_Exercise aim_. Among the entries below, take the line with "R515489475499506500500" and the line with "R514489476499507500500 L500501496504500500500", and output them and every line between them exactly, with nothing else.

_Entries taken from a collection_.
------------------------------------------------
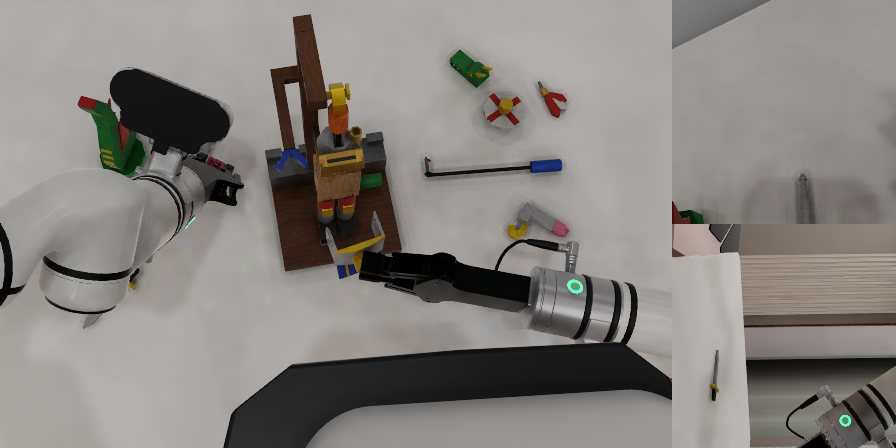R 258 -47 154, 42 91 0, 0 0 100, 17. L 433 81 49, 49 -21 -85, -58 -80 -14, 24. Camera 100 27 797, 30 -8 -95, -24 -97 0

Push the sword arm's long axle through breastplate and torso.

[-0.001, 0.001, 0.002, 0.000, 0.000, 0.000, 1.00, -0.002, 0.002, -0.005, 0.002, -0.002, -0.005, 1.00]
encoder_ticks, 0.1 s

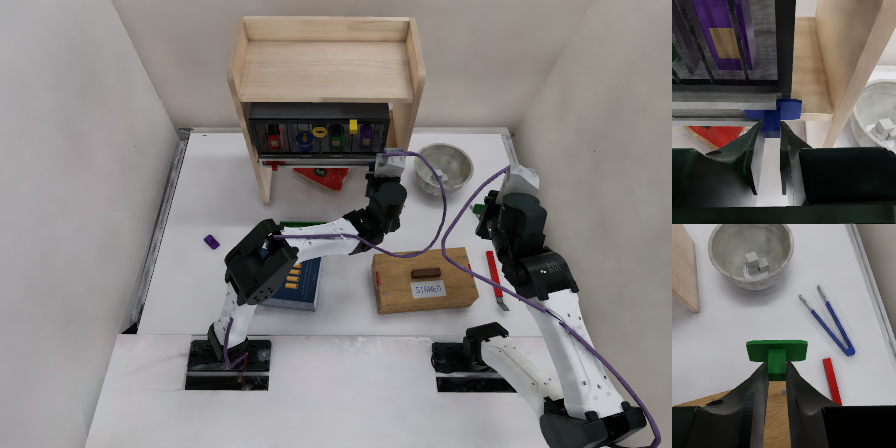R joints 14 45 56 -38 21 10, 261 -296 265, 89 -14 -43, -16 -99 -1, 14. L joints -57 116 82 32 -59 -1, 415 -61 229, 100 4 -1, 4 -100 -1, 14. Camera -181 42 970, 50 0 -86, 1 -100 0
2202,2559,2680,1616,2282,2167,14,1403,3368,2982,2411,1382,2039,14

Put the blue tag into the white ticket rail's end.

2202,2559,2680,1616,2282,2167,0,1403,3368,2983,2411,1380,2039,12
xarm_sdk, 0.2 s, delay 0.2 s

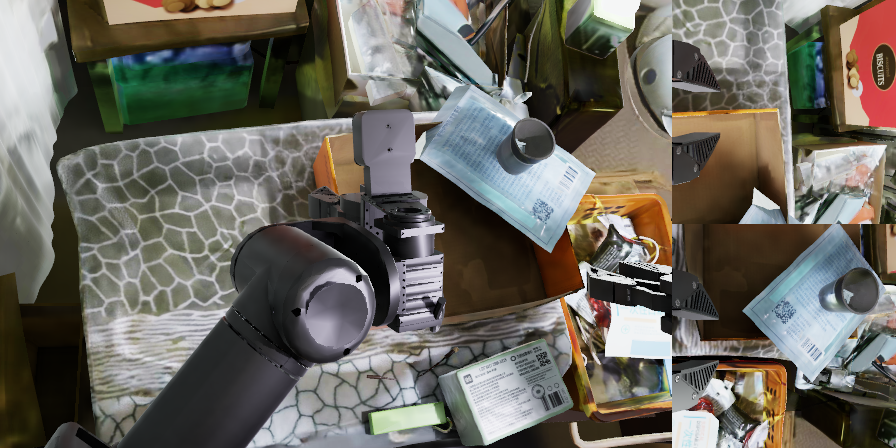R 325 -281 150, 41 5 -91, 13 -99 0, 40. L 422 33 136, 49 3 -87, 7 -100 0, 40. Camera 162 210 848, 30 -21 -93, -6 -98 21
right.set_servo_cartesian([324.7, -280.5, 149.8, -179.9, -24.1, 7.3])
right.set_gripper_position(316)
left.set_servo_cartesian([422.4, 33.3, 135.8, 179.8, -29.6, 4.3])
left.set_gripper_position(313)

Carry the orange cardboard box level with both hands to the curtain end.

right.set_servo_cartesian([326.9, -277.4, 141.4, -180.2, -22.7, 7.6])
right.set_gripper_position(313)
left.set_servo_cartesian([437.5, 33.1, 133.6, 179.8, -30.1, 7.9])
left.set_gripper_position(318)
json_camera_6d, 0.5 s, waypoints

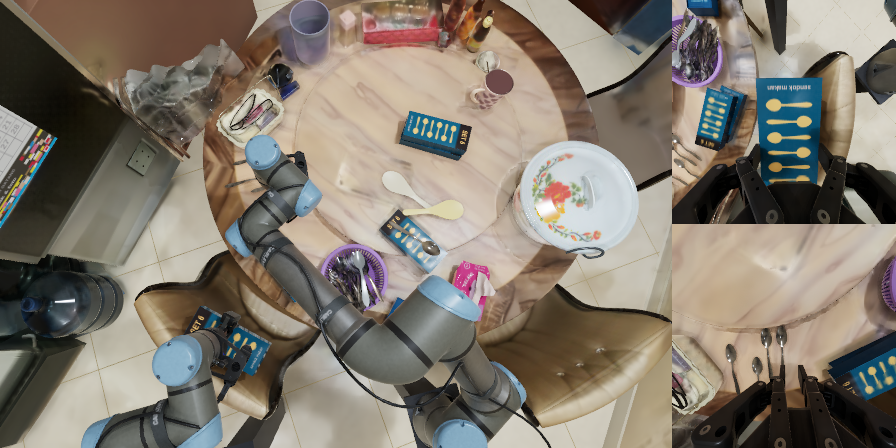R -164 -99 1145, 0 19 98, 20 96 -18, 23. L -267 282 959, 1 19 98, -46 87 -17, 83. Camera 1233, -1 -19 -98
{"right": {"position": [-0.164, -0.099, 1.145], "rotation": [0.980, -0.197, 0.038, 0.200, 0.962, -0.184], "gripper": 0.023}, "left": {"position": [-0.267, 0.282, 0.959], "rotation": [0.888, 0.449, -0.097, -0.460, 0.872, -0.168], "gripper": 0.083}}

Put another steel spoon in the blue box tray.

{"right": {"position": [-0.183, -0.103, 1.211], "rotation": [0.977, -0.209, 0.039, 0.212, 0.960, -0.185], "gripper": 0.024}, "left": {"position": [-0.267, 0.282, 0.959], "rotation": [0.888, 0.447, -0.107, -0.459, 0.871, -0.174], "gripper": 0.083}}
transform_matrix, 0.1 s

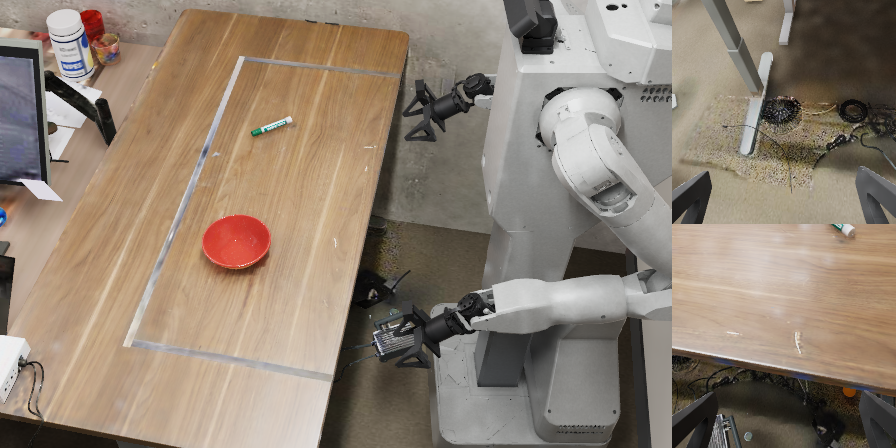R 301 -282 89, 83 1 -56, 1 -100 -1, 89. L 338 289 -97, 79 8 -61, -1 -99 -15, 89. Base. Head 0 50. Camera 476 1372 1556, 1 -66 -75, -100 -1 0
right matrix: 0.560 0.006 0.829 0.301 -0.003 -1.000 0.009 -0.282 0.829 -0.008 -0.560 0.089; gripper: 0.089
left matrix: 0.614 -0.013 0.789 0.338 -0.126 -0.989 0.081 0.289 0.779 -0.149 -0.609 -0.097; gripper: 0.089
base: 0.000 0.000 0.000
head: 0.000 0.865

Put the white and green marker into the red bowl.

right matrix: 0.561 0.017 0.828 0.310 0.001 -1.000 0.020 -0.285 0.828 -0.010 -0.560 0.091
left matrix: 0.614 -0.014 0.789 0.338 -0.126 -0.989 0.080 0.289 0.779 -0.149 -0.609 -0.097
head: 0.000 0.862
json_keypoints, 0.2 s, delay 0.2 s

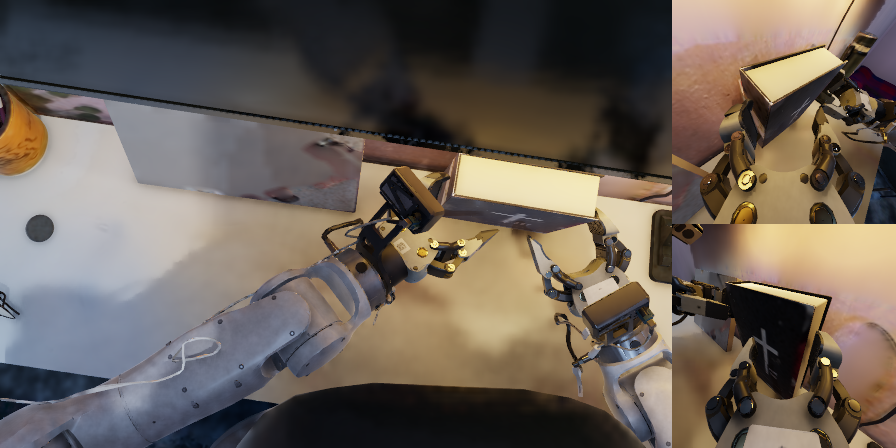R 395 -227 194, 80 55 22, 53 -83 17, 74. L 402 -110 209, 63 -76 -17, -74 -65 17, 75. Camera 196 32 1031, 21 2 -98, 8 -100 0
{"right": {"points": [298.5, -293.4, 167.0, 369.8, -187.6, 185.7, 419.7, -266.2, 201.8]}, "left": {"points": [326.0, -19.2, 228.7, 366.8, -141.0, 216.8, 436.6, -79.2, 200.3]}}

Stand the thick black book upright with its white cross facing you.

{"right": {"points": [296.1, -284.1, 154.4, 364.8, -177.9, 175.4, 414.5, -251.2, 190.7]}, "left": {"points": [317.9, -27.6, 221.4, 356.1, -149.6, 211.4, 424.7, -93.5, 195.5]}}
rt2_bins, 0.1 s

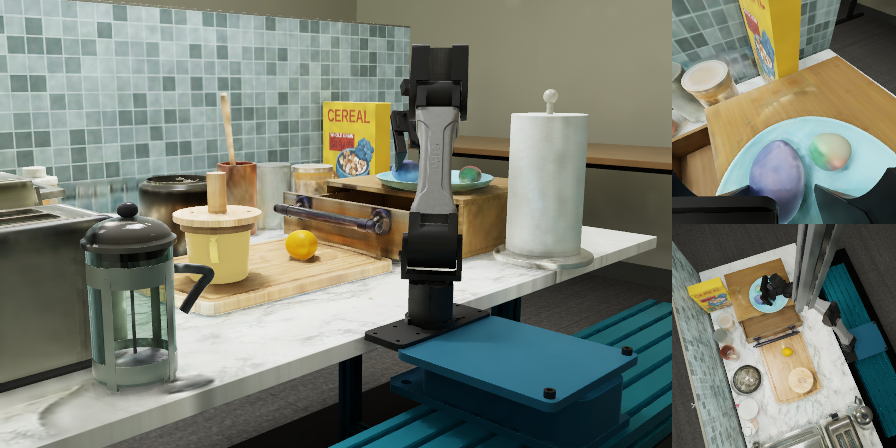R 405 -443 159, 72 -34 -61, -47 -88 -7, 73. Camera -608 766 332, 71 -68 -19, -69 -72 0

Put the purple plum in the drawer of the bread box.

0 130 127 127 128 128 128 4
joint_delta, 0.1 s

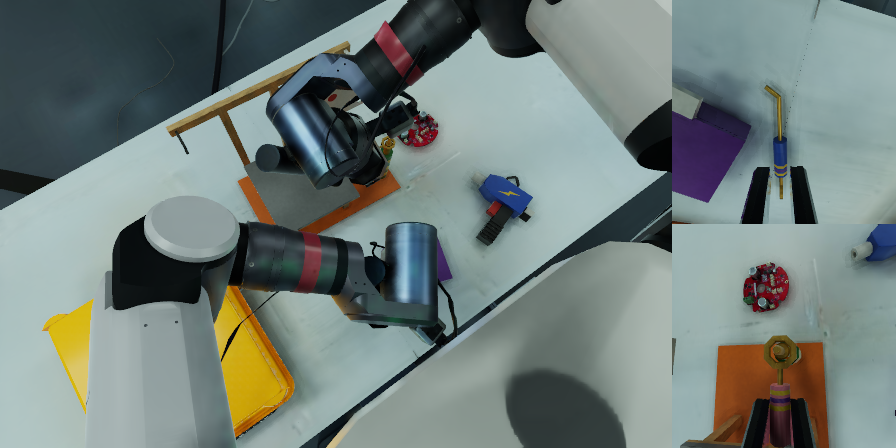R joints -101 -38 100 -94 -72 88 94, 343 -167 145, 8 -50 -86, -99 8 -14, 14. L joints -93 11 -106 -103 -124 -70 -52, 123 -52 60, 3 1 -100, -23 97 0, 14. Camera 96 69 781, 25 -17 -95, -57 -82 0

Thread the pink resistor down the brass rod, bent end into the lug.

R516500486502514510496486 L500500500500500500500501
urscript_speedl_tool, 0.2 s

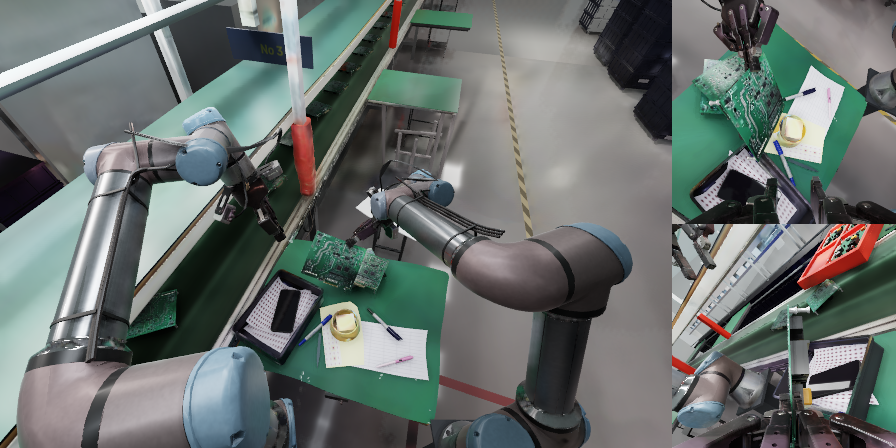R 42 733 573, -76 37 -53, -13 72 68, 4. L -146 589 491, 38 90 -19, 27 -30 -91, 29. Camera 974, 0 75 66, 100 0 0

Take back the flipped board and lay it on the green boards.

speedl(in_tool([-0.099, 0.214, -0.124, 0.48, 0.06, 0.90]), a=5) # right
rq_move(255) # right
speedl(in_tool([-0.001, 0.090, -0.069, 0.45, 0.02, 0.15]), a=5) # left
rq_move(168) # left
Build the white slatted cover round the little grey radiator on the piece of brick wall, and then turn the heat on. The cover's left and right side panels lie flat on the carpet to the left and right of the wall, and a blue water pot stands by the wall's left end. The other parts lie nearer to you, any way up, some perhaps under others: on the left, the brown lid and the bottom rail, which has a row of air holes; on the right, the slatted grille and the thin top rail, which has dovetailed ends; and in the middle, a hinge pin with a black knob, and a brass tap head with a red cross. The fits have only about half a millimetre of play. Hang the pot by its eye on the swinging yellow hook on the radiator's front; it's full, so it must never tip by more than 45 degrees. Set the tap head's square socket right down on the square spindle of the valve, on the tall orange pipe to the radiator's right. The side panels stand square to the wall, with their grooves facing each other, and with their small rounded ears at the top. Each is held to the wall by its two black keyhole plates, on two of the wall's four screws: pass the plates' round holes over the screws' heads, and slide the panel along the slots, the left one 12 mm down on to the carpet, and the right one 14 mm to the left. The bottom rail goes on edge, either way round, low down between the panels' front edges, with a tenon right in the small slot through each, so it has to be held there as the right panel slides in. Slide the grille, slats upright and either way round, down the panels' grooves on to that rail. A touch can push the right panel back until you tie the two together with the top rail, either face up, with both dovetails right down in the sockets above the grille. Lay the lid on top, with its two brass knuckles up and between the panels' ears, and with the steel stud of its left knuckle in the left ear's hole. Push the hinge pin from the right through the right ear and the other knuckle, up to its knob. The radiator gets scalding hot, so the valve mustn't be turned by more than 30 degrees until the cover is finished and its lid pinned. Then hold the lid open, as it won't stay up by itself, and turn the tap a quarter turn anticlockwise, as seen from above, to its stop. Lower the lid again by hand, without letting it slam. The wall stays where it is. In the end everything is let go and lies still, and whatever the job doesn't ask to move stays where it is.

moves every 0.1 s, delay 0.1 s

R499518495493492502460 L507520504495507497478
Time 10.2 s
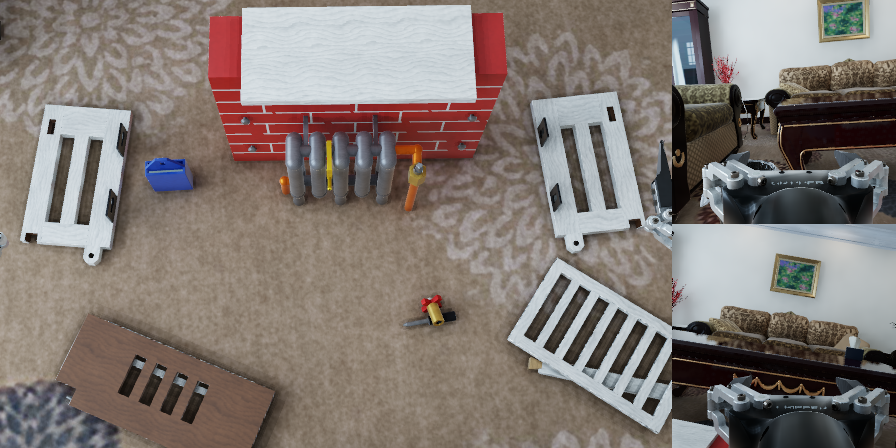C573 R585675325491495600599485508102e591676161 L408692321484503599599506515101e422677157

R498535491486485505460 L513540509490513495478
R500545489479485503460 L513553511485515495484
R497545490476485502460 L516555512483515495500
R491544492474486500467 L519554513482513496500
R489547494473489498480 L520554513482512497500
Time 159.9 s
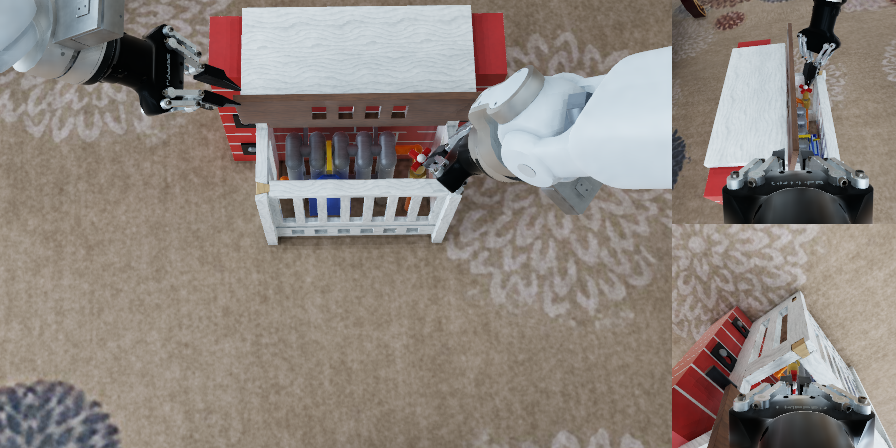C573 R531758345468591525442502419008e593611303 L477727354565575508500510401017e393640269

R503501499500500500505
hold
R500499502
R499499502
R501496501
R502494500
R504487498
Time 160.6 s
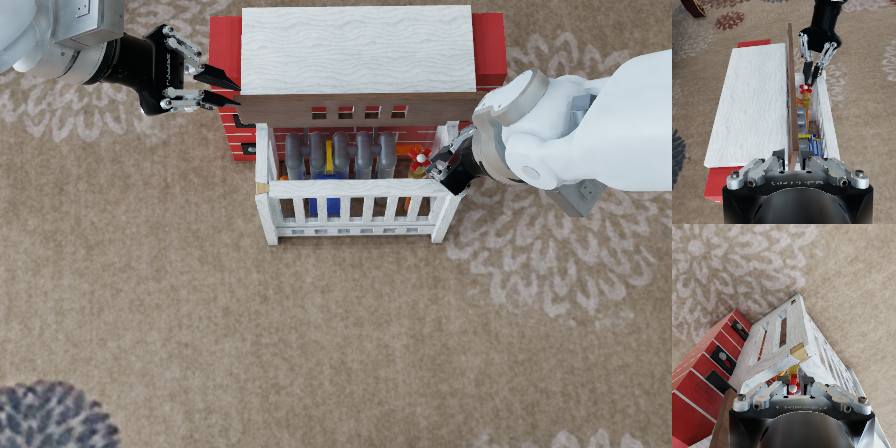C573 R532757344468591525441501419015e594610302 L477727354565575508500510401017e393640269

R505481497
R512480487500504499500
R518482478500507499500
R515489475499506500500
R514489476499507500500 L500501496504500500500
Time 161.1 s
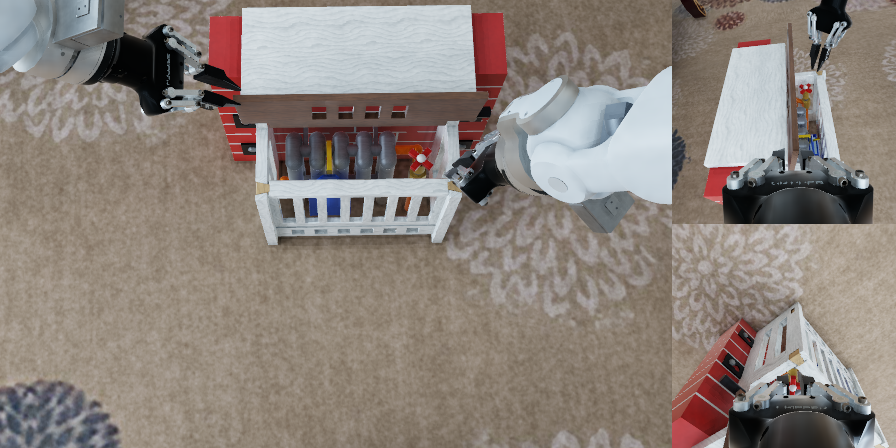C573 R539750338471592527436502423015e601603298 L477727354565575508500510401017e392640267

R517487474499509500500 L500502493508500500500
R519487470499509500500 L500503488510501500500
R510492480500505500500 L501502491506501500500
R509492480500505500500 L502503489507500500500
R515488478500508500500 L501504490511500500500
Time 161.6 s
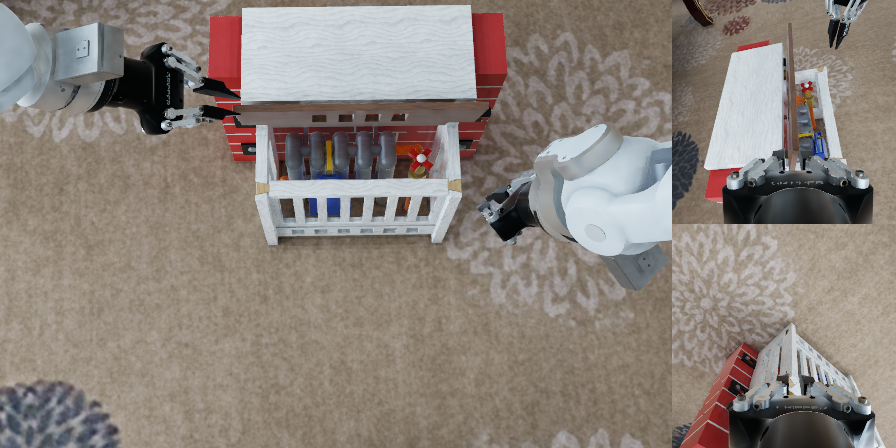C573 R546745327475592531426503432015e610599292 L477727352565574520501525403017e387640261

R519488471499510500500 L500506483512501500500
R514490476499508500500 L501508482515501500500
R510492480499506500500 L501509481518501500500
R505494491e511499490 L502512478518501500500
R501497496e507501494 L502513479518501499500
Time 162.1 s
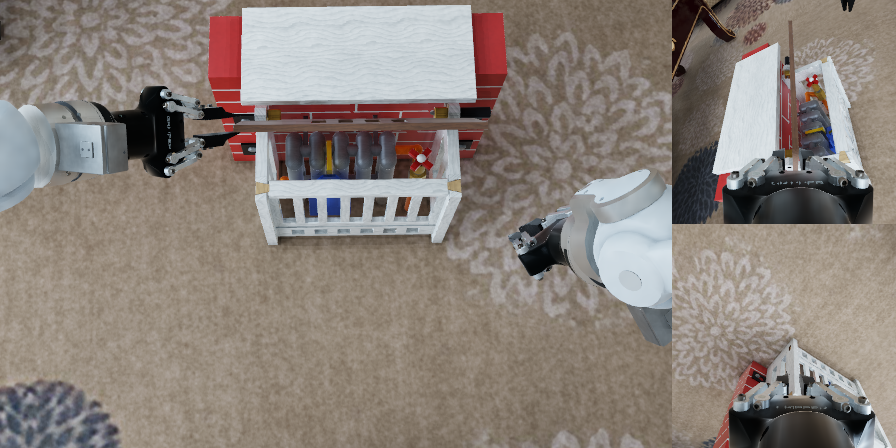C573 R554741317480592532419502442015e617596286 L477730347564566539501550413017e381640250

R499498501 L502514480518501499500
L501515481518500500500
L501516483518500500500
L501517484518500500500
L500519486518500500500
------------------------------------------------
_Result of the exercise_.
R515489475499506500500
R514489476499507500500 L500501496504500500500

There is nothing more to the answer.